Macroscopic entanglement of many-magnon states

We study macroscopic entanglement of various pure states of a one-dimensional N-spin system with N⪢1. Here, a quantum state is said to be macroscopically entangled if it is a superposition of macroscopically distinct states. To judge whether such superposition is hidden in a general state, we use an essentially unique index p: A pure state is macroscopically entangled if p=2, whereas it may be entangled but not macroscopically if p<2. This index is directly related to fundamental stabilities of many-body states. We calculate the index p for various states in which magnons are excited with various densities and wave numbers. We find macroscopically entangled states (p=2) as well as states with p=1. The former states are unstable in the sense that they are unstable against some local measurements. On the other hand, the latter states are stable in the senses that they are stable against any local measurements and that their decoherence rates never exceed O(N) in any weak classical noises. For comparison, we also calculate the von Neumann entropy S_N∕2(N) of a subsystem composed of N∕2 spins as a measure of bipartite entanglement.
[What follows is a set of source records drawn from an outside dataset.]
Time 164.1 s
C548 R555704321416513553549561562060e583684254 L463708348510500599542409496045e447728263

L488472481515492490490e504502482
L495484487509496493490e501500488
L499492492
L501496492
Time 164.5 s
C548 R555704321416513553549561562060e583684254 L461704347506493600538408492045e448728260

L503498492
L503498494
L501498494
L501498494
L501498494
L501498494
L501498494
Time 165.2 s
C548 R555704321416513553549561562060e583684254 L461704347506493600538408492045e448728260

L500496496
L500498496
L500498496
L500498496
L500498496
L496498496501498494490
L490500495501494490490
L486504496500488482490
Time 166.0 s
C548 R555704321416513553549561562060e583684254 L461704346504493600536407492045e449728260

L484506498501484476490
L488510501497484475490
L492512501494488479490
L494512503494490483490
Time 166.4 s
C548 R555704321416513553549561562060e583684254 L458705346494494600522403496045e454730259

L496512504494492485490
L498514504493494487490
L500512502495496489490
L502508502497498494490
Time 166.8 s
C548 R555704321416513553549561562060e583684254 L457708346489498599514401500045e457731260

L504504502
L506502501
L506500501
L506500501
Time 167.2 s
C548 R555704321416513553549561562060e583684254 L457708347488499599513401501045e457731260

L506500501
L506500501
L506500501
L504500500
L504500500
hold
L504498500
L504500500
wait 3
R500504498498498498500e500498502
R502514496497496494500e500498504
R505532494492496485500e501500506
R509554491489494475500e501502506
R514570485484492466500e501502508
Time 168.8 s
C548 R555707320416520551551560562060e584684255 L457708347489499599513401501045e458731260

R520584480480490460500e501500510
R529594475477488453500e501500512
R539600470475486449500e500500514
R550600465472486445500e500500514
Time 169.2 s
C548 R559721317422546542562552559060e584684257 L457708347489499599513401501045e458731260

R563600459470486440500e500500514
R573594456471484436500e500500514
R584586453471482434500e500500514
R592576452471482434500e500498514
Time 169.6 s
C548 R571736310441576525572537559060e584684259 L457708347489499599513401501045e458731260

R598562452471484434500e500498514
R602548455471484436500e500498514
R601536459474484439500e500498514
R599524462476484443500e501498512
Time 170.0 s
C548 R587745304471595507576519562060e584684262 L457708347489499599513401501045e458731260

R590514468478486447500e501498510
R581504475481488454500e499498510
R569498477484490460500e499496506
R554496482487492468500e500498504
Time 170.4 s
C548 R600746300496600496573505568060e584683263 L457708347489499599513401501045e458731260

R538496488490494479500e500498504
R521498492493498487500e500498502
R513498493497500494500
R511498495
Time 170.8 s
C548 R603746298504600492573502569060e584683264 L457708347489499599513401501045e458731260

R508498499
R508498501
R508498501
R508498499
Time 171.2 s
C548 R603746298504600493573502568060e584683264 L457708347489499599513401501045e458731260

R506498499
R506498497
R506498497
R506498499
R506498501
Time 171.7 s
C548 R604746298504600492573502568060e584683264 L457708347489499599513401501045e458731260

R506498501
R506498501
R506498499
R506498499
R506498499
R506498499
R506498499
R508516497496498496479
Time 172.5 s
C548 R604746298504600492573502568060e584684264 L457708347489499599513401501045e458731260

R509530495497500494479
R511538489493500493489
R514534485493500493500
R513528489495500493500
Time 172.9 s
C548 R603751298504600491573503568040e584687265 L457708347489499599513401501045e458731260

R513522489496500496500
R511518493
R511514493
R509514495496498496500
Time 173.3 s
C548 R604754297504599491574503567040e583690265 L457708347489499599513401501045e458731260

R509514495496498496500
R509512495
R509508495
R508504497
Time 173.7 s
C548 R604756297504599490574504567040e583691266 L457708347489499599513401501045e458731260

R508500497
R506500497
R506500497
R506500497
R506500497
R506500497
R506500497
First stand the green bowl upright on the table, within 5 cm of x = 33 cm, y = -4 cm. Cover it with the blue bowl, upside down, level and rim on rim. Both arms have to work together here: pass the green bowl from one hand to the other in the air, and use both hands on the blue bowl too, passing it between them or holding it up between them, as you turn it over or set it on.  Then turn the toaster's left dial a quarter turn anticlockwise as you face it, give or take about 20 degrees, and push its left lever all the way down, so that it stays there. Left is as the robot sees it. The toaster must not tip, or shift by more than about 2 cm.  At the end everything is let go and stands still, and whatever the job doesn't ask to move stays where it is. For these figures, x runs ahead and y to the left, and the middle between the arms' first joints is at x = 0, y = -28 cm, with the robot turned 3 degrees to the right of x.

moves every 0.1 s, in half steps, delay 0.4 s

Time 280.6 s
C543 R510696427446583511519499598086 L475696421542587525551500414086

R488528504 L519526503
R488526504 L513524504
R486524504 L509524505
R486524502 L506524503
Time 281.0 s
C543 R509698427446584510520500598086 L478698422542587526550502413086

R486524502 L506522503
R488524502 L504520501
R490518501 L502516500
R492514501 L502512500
We find that S_N∕2(N) of some states with p=1 is of the same order of magnitude as the maximum value N∕2. On the other hand, S_N∕2(N) of the macroscopically entangled states with p=2 is as small as O(log N)⪡N∕2. Therefore larger S_N∕2(N) does not mean more instability. We also point out that these results are partly analogous to those for interacting many bosons. Furthermore, the origin of the huge entanglement, as measured either by p or S_N∕2(N), is discussed to be due to spatial propagation of magnons.